El padre de Nadia dice que su hija corre aún «riesgo inminente de muerte»

Fernando Blanco y su mujer, Margarita Garau, están siendo juzgados en la Audiencia de Lérida por quedarse presuntamente con 1,1 millones de euros en donativos para tratar a la niña

Vista de un monitor de la sala de prensa de la Audiencia de Lérida, durante el juicio que ha comenzado hoy por un delito de estafa a Fernando Blanco y Margarita Garau, los padres de Nadia
Vista de un monitor de la sala de prensa de la Audiencia de Lérida, durante el juicio que ha comenzado hoy por un delito de estafa a Fernando Blanco y Margarita Garau, los padres de Nadia

Redacción

La Audiencia Provincial de Lérida acoge desde este martes el juicio contra Fernando Blanco y su mujer, Margarita Garau, que están acusados de quedarse 1,1 millón de euros en donativos para tratar a su hija Nadia de una enfermedad rara. Durante su declaración, el padre de la pequeña ha asegurado que Nadia aún corre un «riesgo inminente de muerte», según declaraciones recogidas por la agencia Efe. 

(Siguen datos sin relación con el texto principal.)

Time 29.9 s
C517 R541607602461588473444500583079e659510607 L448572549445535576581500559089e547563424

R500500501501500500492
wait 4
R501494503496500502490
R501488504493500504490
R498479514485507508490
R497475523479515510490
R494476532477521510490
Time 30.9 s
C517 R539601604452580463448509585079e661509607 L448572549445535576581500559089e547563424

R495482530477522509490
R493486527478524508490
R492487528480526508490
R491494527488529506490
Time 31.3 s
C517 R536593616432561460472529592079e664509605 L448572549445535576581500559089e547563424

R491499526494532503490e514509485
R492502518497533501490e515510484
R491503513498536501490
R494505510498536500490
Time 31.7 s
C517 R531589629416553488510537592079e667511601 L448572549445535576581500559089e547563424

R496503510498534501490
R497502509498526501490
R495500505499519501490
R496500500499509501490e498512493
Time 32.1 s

Durante el interrogatorio, Blanco ha relatado que, con anterioridad a crear la fundación con la que cometieron presuntamente el fraude, él mismo había sufragado tratamientos y operaciones a los que Nadia habría sido sometida en hospitales nacionales e internacionales, con el fin de tratar de mejorar su calidad de vida y, en la medida de lo posible, alargársela.

No obstante, el acusado ha insistido en que Nadia corre todavía un «riesgo inminente de muerte» pese a todos los tratamientos a los que supuestamente ha sido sometida. También ha asegurado que antes de fundar la asociación fueron pagando los gastos de los tratamientos de Nadia, que ha asegurado que llegaron a ascender a 660.000 euros, porque él «tenía dinero ahorrado».

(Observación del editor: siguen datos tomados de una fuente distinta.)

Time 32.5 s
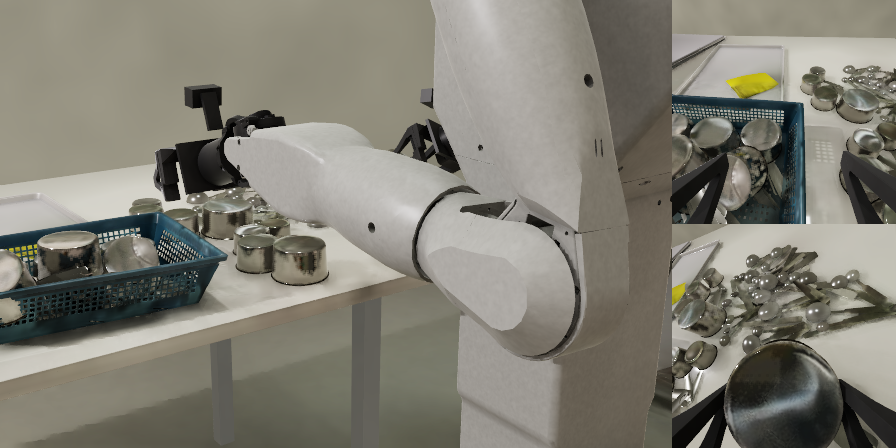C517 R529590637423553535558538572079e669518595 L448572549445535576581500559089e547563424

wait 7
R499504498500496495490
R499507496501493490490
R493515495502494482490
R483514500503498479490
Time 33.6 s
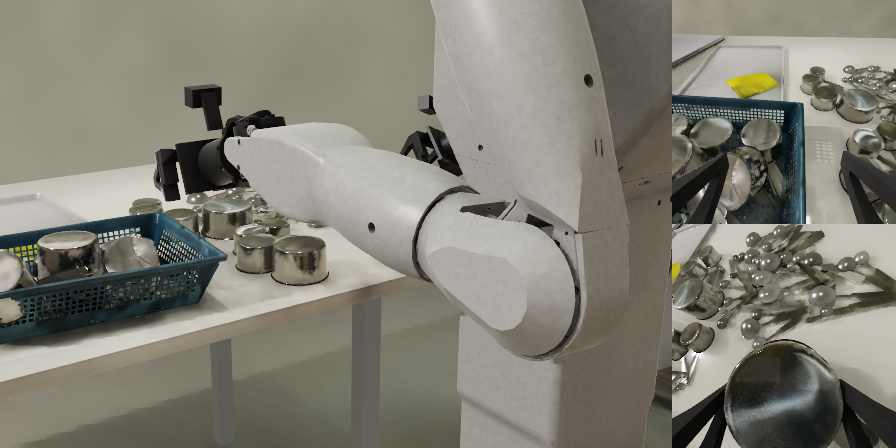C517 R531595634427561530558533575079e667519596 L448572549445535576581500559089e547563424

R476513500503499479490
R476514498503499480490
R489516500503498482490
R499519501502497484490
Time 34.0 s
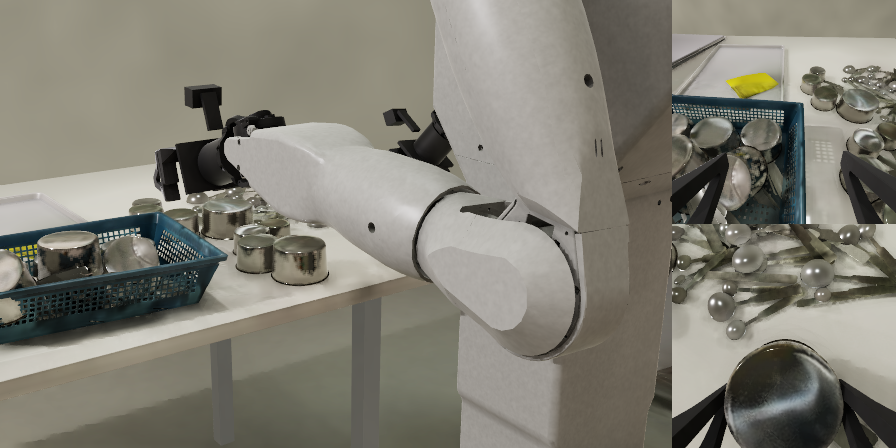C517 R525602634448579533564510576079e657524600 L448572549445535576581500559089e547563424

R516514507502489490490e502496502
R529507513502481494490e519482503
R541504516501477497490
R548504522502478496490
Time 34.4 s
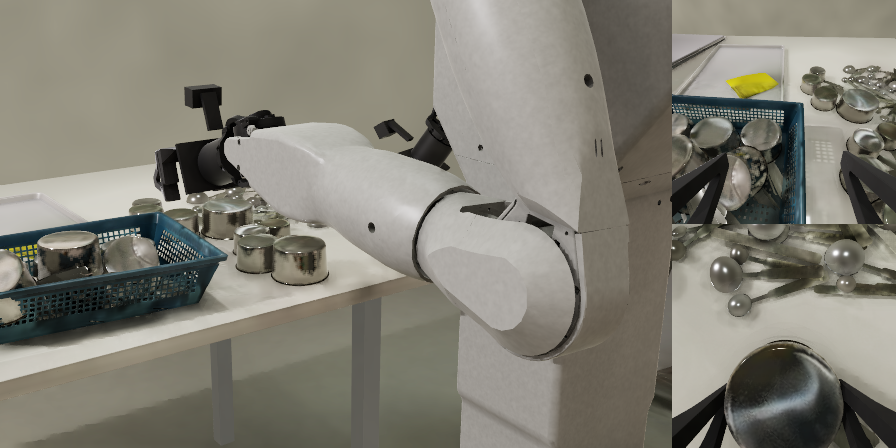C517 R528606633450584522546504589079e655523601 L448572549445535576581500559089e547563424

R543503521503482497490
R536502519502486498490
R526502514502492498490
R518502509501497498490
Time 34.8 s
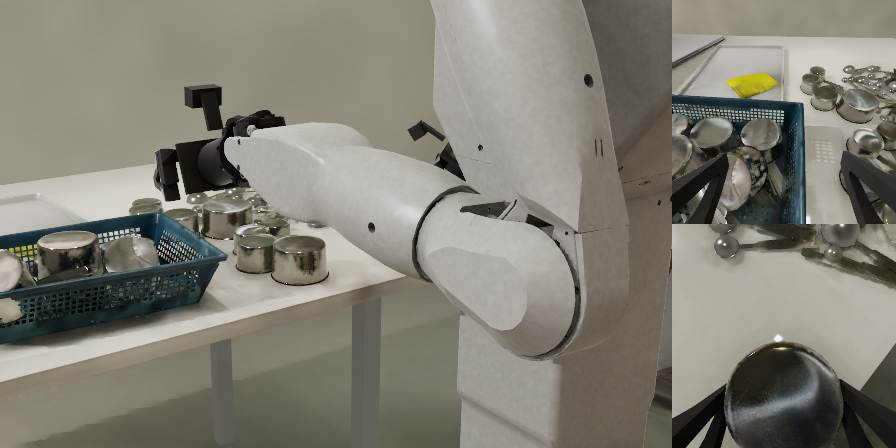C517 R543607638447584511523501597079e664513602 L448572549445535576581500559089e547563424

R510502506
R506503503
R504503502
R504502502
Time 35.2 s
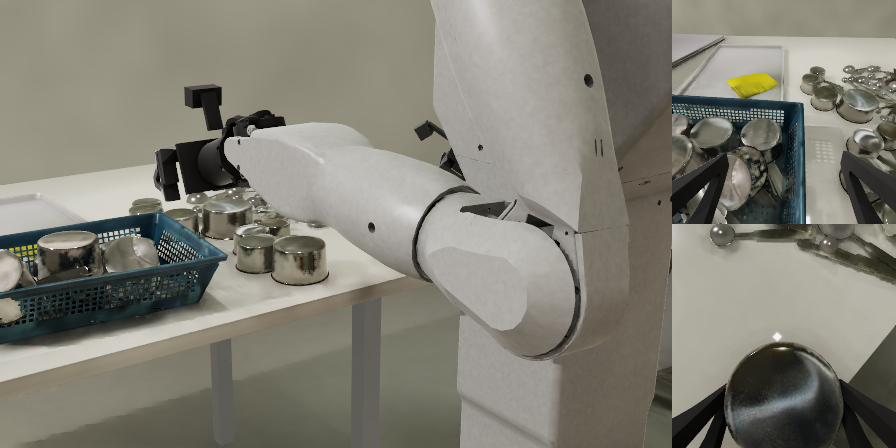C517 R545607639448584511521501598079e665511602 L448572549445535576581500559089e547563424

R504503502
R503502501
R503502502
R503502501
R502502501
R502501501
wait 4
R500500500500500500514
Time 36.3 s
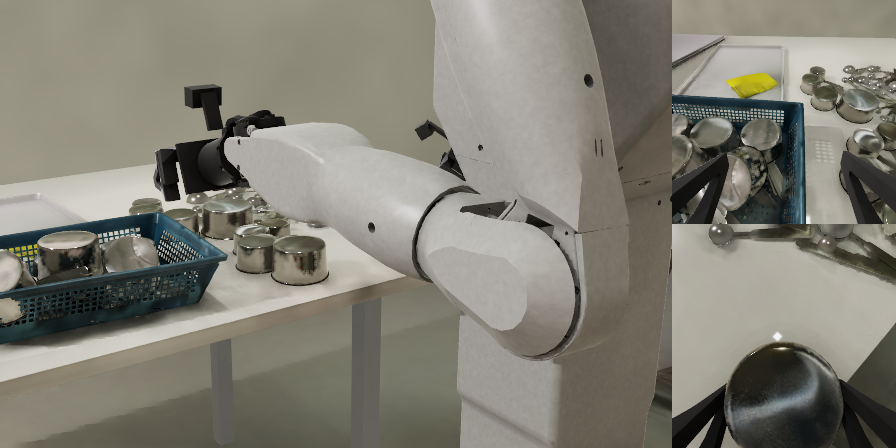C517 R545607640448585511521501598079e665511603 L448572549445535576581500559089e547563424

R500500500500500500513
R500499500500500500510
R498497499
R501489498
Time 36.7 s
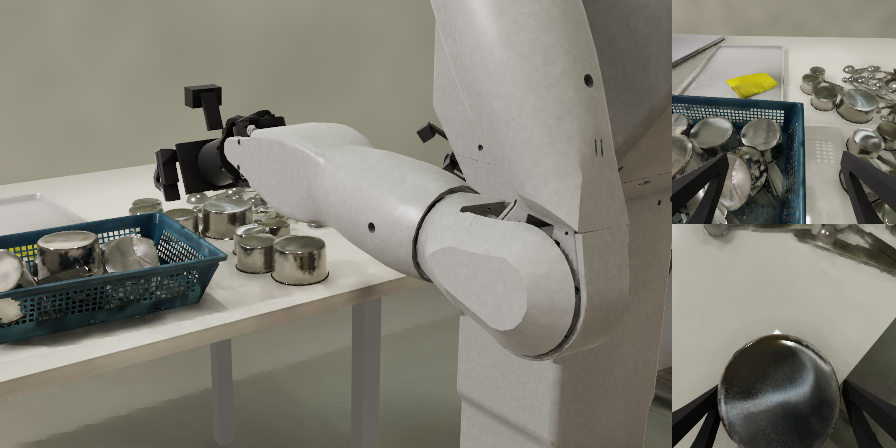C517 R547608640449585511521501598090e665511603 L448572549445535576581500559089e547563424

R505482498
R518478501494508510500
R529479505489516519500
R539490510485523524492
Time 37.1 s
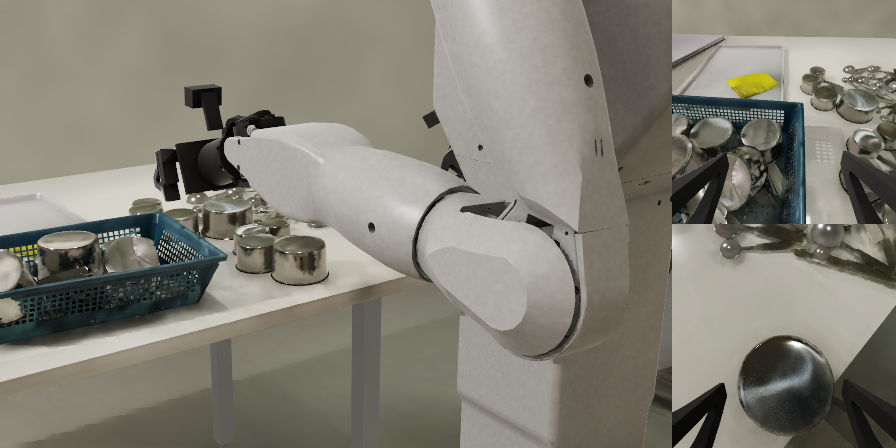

Blanco ha explicado que el origen de ese dinero estaba en su actividad profesional en una tienda de vinos que regentaba en Fígols i Alinyà (Lérida). Además, impartía conferencias de motivación por las que llegaba ha cobrar «hasta 8.000 euros», según señaló.

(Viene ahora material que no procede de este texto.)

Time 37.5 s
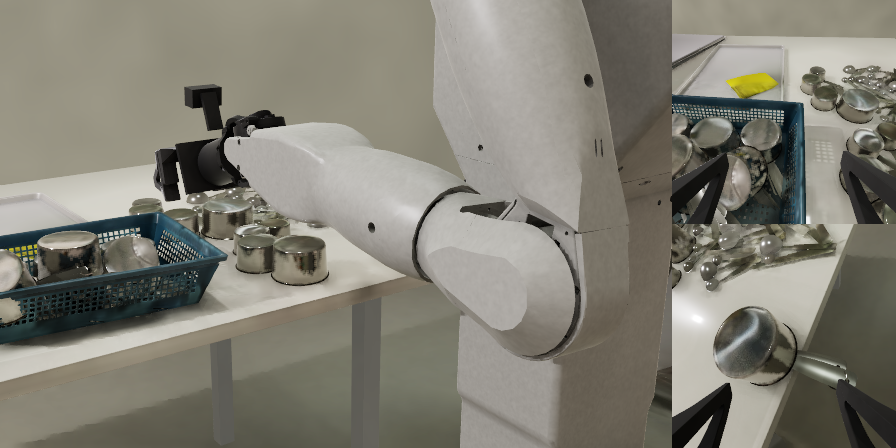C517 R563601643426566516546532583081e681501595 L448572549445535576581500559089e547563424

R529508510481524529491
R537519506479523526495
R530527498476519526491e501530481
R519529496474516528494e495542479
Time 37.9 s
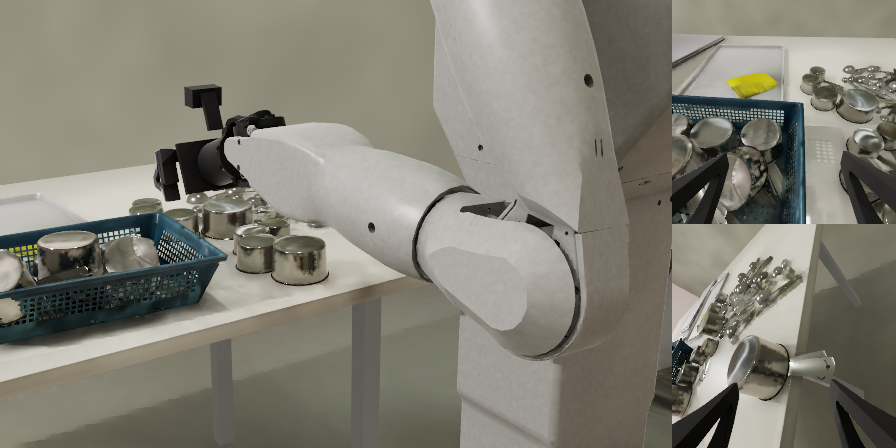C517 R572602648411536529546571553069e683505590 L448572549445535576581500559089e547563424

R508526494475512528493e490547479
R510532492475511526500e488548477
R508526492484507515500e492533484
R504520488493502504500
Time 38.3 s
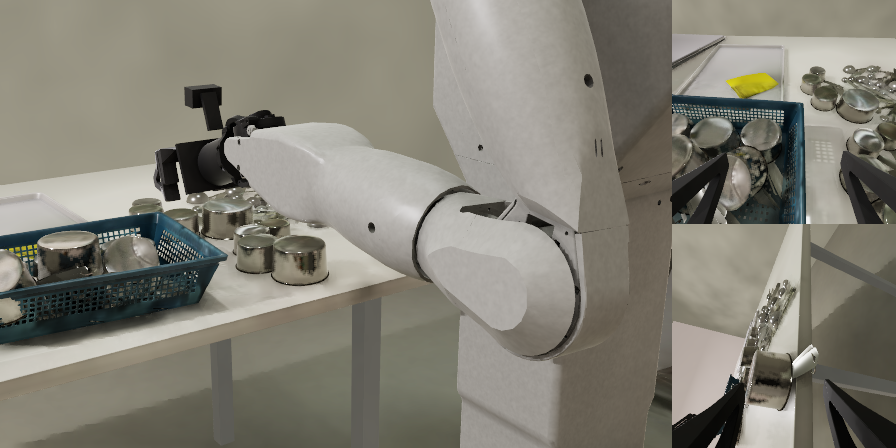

Finalmente, la pareja decidió crear la Asociación Nadia Nerea para la Tricotiodistrofia y Enfermedades Raras de Baleares para que Nadia pudiera ser tratada y operada por «otros médicos», ya que, en su opinión, en la sanidad pública no sabían cómo abordar la enfermedad rara de la niña.

Las claves del caso Nadia

María Viñas
Fernando Blanco recaudó miles de euros en donaciones para, supuestamente, ayudar a salvar la vida de la niña
Fernando Blanco recaudó miles de euros en donaciones para, supuestamente, ayudar a salvar la vida de la niña

Fernando Blanco y Margarita Garau llegaron a acumular casi un millón de euros en donaciones con la excusa de tratar a su hija de una enfermedad rara

Nadia Nerea Blanco Garau vive con una tía materna en Binissalem, en el corazón de Mallorca, adonde se trasladó en diciembre del 2016 cuando el juzgado dictó prisión provisional para su padre y libertad con cargos para su madre, que perdió su custodia. Solo puede verla los fines de semana. Acaba de arrancar el juicio contra ambos, acusados de presunta estafa. Durante años, se dedicaron a recaudar fondos a golpe de mentiras, con la excusa de la enfermedad de su pequeña. El negocio de Fernando Blanco y Margarita Garau les salió rentable: llegaron a acumular casi un millón de euros en donaciones con la excusa de tratar de urgencia a su hija en Estados Unidos. Nadia está enferma, sufre tricotiodistrofia, pero su vida no corre peligro. Y ellos lo sabían.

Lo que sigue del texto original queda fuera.